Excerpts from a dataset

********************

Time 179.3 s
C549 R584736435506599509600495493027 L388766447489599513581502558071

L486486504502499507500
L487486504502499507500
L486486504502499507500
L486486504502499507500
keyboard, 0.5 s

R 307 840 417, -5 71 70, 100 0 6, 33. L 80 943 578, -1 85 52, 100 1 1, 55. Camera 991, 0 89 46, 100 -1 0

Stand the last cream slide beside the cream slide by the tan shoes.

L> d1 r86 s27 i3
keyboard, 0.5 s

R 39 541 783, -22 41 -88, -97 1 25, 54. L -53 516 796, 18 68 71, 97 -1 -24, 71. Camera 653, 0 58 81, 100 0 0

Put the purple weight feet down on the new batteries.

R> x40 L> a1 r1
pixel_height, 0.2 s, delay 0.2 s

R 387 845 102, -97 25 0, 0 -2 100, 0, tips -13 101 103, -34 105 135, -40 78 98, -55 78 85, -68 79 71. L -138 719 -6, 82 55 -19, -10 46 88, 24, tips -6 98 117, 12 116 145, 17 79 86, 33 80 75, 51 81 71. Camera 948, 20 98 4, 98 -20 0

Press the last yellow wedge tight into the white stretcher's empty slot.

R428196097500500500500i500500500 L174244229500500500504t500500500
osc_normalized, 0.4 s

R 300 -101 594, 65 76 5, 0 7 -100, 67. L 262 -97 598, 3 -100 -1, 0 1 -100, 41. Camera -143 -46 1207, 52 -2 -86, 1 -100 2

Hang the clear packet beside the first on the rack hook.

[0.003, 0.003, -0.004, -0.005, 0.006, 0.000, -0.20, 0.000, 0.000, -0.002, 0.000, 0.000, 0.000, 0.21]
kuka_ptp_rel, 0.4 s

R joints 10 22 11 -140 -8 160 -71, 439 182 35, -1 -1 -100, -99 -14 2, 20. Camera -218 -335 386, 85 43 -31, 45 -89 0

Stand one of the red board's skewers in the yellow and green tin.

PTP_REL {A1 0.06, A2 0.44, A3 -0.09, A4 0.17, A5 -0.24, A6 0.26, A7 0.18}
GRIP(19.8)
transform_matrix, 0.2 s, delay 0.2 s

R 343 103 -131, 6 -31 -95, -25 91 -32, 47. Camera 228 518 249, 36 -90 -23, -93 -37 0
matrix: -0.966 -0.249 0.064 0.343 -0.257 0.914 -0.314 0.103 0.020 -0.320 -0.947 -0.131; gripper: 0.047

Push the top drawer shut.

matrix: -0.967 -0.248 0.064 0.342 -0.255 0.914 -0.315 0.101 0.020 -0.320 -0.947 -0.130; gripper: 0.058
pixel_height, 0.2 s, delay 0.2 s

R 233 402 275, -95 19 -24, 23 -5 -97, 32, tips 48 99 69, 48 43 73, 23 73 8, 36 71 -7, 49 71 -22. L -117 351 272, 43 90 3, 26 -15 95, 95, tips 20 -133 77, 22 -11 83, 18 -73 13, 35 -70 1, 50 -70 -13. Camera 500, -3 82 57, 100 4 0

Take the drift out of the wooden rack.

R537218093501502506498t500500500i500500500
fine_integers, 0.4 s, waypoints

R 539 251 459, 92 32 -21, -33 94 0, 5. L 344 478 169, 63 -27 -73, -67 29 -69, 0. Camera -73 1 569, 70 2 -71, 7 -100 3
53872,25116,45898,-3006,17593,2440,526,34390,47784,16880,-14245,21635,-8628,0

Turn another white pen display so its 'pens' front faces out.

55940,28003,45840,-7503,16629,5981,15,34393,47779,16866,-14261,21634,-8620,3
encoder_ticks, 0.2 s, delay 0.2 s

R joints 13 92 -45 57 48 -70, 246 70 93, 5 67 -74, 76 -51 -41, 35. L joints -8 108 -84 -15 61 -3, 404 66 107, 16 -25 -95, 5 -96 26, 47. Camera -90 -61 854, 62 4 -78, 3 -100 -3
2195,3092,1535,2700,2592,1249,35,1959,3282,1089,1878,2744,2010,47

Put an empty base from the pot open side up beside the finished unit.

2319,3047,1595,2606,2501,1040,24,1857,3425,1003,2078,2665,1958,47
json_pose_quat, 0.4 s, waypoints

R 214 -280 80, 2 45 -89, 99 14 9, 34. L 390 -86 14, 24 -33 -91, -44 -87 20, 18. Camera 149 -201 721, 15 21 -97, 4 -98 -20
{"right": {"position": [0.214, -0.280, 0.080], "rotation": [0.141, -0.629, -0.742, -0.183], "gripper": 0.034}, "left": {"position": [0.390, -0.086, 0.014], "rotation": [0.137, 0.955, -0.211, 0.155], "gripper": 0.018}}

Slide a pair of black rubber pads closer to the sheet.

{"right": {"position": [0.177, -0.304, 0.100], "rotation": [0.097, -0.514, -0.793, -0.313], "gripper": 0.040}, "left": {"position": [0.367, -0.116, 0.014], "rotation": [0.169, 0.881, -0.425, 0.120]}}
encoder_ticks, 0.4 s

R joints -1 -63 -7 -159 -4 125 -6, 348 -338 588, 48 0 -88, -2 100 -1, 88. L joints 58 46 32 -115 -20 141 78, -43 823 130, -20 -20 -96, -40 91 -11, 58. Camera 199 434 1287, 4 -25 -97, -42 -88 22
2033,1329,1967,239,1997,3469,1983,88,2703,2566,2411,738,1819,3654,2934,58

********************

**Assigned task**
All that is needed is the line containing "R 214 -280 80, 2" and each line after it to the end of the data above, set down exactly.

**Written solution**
R 214 -280 80, 2 45 -89, 99 14 9, 34. L 390 -86 14, 24 -33 -91, -44 -87 20, 18. Camera 149 -201 721, 15 21 -97, 4 -98 -20
{"right": {"position": [0.214, -0.280, 0.080], "rotation": [0.141, -0.629, -0.742, -0.183], "gripper": 0.034}, "left": {"position": [0.390, -0.086, 0.014], "rotation": [0.137, 0.955, -0.211, 0.155], "gripper": 0.018}}

Slide a pair of black rubber pads closer to the sheet.

{"right": {"position": [0.177, -0.304, 0.100], "rotation": [0.097, -0.514, -0.793, -0.313], "gripper": 0.040}, "left": {"position": [0.367, -0.116, 0.014], "rotation": [0.169, 0.881, -0.425, 0.120]}}
encoder_ticks, 0.4 s

R joints -1 -63 -7 -159 -4 125 -6, 348 -338 588, 48 0 -88, -2 100 -1, 88. L joints 58 46 32 -115 -20 141 78, -43 823 130, -20 -20 -96, -40 91 -11, 58. Camera 199 434 1287, 4 -25 -97, -42 -88 22
2033,1329,1967,239,1997,3469,1983,88,2703,2566,2411,738,1819,3654,2934,58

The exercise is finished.